To even further confirm that this files are being written to the heavily we can-if the/tmp filesystem are part of SDA .

In order to further confirm that these files are frequently read and written, we can view them through the following command


# df/tmp
FileSystem 1k-blocks Used Available use% mounted on
/dev/mapper/workstation-root 7667140 2628608 4653920 37%/

From the output of DF we can determine That/tmp's the root logical volume in the workstation group.

From the command results above, we can determine that/tmp is the root of the logical disk of our environment


# Pvdisplay
---physical volume---
PV Name/dev/sda5
VG Name Workstation
PV Size 7.76 gib/not usable 2.00 MiB
Allocatable Yes
PE Size 4.00 MiB
Total PE 1986
Free PE 8
Allocated PE 1978
PV UUID clbabb-gclb-l5z3-tcj3-iok3-sq2p-rdpw5s

Using Pvdisplay We can have a THE/DEV/SDA5 partition part of the SDA disk are the partition that workstation The group is using and the turn is where/tmp exists. Given This information it's safe to say, the large files listed in the lsof above are likely the files being read &am P Written to frequently.

By Pvdisplay we can see that/DEV/SDA5 is actually the exact disk we use to create the logical disk. Through the above information we can safely say that the result of lsof is the file we are looking for

Contact Us

The content source of this page is from Internet, which doesn't represent Alibaba Cloud's opinion; products and services mentioned on that page don't have any relationship with Alibaba Cloud. If the content of the page makes you feel confusing, please write us an email, we will handle the problem within 5 days after receiving your email.

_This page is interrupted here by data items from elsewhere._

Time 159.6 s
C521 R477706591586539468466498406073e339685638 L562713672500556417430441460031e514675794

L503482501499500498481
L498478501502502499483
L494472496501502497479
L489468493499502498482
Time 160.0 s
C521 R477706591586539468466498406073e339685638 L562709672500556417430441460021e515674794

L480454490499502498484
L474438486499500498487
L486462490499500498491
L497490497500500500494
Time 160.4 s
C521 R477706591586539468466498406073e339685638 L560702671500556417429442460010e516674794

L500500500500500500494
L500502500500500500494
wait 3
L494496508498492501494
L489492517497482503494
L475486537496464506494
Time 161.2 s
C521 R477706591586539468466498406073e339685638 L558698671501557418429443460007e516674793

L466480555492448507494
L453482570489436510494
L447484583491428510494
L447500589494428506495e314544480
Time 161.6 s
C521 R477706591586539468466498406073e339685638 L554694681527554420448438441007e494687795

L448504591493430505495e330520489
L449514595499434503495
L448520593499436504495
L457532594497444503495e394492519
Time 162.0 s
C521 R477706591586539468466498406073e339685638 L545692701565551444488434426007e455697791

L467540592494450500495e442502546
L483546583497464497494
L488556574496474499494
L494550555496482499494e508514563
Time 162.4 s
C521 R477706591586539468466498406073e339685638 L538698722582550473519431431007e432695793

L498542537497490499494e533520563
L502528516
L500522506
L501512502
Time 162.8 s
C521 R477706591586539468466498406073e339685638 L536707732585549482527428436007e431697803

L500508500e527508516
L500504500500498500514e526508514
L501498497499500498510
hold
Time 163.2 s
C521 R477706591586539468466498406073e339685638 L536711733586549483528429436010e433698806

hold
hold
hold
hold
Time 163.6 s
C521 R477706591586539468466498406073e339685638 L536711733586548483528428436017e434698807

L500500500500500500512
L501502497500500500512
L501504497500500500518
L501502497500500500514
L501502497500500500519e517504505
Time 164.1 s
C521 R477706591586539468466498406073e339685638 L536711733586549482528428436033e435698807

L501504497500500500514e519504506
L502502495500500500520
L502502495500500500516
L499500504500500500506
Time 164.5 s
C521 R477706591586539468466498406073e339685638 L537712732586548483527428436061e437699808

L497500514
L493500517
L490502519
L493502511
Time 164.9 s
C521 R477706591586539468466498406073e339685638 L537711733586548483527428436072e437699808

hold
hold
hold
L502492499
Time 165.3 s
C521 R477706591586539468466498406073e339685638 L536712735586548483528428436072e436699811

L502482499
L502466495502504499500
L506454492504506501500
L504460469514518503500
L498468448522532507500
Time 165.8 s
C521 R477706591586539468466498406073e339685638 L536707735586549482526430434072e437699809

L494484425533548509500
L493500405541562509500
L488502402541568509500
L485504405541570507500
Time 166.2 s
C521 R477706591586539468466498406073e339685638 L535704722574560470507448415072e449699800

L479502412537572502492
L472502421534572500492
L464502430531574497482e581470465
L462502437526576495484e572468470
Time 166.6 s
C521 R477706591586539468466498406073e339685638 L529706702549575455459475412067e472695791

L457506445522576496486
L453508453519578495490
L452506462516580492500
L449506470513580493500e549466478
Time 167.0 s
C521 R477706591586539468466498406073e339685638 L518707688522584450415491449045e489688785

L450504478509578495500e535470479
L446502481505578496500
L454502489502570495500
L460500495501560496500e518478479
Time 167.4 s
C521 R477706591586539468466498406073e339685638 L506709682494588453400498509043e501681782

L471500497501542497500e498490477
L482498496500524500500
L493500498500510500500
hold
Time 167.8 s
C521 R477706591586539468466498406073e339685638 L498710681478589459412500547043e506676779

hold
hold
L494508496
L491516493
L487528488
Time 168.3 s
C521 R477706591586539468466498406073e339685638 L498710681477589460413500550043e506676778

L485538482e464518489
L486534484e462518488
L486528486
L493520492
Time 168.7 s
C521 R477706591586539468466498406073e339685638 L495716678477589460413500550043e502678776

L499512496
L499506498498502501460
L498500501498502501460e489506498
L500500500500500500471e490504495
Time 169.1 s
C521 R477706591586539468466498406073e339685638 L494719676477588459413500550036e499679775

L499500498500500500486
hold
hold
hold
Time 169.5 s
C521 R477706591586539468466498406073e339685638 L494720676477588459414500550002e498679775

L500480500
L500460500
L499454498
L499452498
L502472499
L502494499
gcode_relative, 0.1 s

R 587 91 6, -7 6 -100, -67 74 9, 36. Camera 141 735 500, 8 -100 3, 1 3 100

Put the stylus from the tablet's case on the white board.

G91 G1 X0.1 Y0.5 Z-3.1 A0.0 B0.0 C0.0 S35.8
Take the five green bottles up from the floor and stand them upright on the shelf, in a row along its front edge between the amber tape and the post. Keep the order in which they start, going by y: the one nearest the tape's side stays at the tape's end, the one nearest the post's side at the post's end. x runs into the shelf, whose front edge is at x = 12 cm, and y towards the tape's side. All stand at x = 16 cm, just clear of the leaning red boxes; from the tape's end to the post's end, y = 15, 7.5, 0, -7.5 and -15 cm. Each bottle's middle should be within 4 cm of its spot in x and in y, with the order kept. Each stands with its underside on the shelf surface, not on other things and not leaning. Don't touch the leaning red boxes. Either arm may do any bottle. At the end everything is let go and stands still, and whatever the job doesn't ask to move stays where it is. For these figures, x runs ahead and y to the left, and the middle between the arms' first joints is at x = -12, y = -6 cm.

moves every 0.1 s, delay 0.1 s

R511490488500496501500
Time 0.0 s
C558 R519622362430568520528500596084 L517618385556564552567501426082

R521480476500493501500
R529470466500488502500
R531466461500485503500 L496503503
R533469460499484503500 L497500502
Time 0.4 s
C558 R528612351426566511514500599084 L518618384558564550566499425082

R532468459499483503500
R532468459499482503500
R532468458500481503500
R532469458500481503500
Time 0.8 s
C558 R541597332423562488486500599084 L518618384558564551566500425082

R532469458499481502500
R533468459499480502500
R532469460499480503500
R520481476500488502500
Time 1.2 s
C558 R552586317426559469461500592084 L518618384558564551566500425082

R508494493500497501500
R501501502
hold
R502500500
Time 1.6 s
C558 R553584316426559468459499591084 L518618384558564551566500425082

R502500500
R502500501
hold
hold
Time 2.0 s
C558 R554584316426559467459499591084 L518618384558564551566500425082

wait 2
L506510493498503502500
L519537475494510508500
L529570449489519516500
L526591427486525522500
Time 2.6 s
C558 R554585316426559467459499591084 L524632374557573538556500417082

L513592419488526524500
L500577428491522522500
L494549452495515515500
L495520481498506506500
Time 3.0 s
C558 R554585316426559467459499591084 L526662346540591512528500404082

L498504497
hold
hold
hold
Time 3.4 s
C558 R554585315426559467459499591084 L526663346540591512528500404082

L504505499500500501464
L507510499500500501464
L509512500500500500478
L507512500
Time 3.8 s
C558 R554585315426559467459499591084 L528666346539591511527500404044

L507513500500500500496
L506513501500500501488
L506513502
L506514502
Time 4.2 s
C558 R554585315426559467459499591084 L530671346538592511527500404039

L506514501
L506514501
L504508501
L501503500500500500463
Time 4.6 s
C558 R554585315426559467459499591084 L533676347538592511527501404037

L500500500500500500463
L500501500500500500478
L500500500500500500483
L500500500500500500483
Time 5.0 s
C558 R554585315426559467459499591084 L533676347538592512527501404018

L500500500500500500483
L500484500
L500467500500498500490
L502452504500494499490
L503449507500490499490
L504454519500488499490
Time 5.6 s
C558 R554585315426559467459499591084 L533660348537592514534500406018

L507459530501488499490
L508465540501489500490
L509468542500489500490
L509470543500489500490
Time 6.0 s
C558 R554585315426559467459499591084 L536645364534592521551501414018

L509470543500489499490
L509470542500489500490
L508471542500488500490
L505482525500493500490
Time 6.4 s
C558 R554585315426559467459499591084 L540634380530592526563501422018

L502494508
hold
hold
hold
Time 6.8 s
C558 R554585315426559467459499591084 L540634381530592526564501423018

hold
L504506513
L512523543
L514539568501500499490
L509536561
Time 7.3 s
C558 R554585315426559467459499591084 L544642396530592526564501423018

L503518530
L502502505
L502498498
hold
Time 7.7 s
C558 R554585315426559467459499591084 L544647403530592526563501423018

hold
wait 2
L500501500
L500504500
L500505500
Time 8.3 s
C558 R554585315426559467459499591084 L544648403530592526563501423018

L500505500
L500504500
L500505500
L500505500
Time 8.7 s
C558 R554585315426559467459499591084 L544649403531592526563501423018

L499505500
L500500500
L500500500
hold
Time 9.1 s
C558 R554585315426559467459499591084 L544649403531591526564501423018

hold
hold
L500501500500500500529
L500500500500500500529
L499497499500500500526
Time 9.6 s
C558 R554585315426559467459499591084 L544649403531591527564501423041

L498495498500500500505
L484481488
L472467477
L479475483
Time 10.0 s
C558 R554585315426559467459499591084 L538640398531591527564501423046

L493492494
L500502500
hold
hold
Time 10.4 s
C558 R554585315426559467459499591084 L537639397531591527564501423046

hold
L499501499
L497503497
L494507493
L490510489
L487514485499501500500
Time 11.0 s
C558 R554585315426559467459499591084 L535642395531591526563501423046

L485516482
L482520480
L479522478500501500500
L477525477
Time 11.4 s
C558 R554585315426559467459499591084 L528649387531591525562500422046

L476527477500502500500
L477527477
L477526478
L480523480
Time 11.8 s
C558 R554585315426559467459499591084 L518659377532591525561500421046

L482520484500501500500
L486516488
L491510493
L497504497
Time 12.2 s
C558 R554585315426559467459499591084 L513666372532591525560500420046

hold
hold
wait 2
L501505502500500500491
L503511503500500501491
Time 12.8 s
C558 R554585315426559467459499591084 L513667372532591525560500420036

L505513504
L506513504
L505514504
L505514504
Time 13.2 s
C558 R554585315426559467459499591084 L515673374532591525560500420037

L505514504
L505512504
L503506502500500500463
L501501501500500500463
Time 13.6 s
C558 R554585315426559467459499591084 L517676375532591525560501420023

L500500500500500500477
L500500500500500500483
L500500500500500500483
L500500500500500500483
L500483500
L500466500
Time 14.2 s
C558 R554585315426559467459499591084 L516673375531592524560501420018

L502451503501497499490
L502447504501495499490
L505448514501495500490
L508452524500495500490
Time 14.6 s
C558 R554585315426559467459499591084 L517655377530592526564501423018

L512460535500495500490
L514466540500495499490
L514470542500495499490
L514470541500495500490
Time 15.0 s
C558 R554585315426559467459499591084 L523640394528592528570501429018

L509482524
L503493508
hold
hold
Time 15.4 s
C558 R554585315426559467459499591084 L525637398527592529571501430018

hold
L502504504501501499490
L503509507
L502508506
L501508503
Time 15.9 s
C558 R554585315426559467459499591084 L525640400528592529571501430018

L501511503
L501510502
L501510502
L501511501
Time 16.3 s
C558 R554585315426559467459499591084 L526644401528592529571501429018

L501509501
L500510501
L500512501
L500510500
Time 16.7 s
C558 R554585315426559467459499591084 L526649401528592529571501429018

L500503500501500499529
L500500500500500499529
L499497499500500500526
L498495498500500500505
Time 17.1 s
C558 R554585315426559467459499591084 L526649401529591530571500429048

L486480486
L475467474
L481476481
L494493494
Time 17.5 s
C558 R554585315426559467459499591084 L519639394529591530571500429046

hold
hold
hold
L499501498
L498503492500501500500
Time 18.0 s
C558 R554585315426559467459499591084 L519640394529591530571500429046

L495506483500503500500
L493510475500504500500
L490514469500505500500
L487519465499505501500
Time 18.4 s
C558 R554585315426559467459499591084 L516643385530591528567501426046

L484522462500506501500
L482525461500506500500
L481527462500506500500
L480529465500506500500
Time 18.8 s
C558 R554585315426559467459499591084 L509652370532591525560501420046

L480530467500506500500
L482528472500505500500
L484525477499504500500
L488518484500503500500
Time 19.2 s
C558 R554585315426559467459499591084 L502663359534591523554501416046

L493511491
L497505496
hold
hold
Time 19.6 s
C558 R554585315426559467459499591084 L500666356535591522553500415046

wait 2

If you find any instances of plagiarism from the community, please send an email to: info-contact@alibabacloud.com and provide relevant evidence. A staff member will contact you within 5 working days.

A Free Trial That Lets You Build Big!

Start building with 50+ products and up to 12 months usage for Elastic Compute Service

  • Sales Support

    1 on 1 presale consultation

  • After-Sales Support

    24/7 Technical Support 6 Free Tickets per Quarter Faster Response

  • Alibaba Cloud offers highly flexible support services tailored to meet your exact needs.